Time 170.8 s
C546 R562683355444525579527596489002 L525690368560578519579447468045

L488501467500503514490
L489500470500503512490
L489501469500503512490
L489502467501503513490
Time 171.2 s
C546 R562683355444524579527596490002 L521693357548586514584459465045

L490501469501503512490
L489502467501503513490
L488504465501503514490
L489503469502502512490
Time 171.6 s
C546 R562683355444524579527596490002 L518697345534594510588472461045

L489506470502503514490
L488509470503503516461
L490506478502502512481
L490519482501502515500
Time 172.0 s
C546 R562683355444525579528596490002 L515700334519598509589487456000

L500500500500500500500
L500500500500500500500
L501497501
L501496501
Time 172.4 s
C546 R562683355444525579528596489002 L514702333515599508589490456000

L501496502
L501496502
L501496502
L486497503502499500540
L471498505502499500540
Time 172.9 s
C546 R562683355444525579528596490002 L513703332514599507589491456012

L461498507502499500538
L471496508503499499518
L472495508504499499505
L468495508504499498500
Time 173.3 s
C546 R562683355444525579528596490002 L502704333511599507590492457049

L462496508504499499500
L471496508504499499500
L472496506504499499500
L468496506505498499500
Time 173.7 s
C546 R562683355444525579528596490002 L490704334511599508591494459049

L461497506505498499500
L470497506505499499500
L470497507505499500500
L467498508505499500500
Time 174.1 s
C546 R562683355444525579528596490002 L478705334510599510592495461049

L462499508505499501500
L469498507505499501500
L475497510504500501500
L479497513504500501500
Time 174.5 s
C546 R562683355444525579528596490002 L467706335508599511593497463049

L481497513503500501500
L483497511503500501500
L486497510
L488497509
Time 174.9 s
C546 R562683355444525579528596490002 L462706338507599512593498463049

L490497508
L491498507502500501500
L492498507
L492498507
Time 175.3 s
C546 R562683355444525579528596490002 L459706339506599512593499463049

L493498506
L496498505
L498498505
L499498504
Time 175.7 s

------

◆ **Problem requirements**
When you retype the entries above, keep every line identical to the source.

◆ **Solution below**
Time 170.8 s
C546 R562683355444525579527596489002 L525690368560578519579447468045

L488501467500503514490
L489500470500503512490
L489501469500503512490
L489502467501503513490
Time 171.2 s
C546 R562683355444524579527596490002 L521693357548586514584459465045

L490501469501503512490
L489502467501503513490
L488504465501503514490
L489503469502502512490
Time 171.6 s
C546 R562683355444524579527596490002 L518697345534594510588472461045

L489506470502503514490
L488509470503503516461
L490506478502502512481
L490519482501502515500
Time 172.0 s
C546 R562683355444525579528596490002 L515700334519598509589487456000

L500500500500500500500
L500500500500500500500
L501497501
L501496501
Time 172.4 s
C546 R562683355444525579528596489002 L514702333515599508589490456000

L501496502
L501496502
L501496502
L486497503502499500540
L471498505502499500540
Time 172.9 s
C546 R562683355444525579528596490002 L513703332514599507589491456012

L461498507502499500538
L471496508503499499518
L472495508504499499505
L468495508504499498500
Time 173.3 s
C546 R562683355444525579528596490002 L502704333511599507590492457049

L462496508504499499500
L471496508504499499500
L472496506504499499500
L468496506505498499500
Time 173.7 s
C546 R562683355444525579528596490002 L490704334511599508591494459049

L461497506505498499500
L470497506505499499500
L470497507505499500500
L467498508505499500500
Time 174.1 s
C546 R562683355444525579528596490002 L478705334510599510592495461049

L462499508505499501500
L469498507505499501500
L475497510504500501500
L479497513504500501500
Time 174.5 s
C546 R562683355444525579528596490002 L467706335508599511593497463049

L481497513503500501500
L483497511503500501500
L486497510
L488497509
Time 174.9 s
C546 R562683355444525579528596490002 L462706338507599512593498463049

L490497508
L491498507502500501500
L492498507
L492498507
Time 175.3 s
C546 R562683355444525579528596490002 L459706339506599512593499463049

L493498506
L496498505
L498498505
L499498504
Time 175.7 s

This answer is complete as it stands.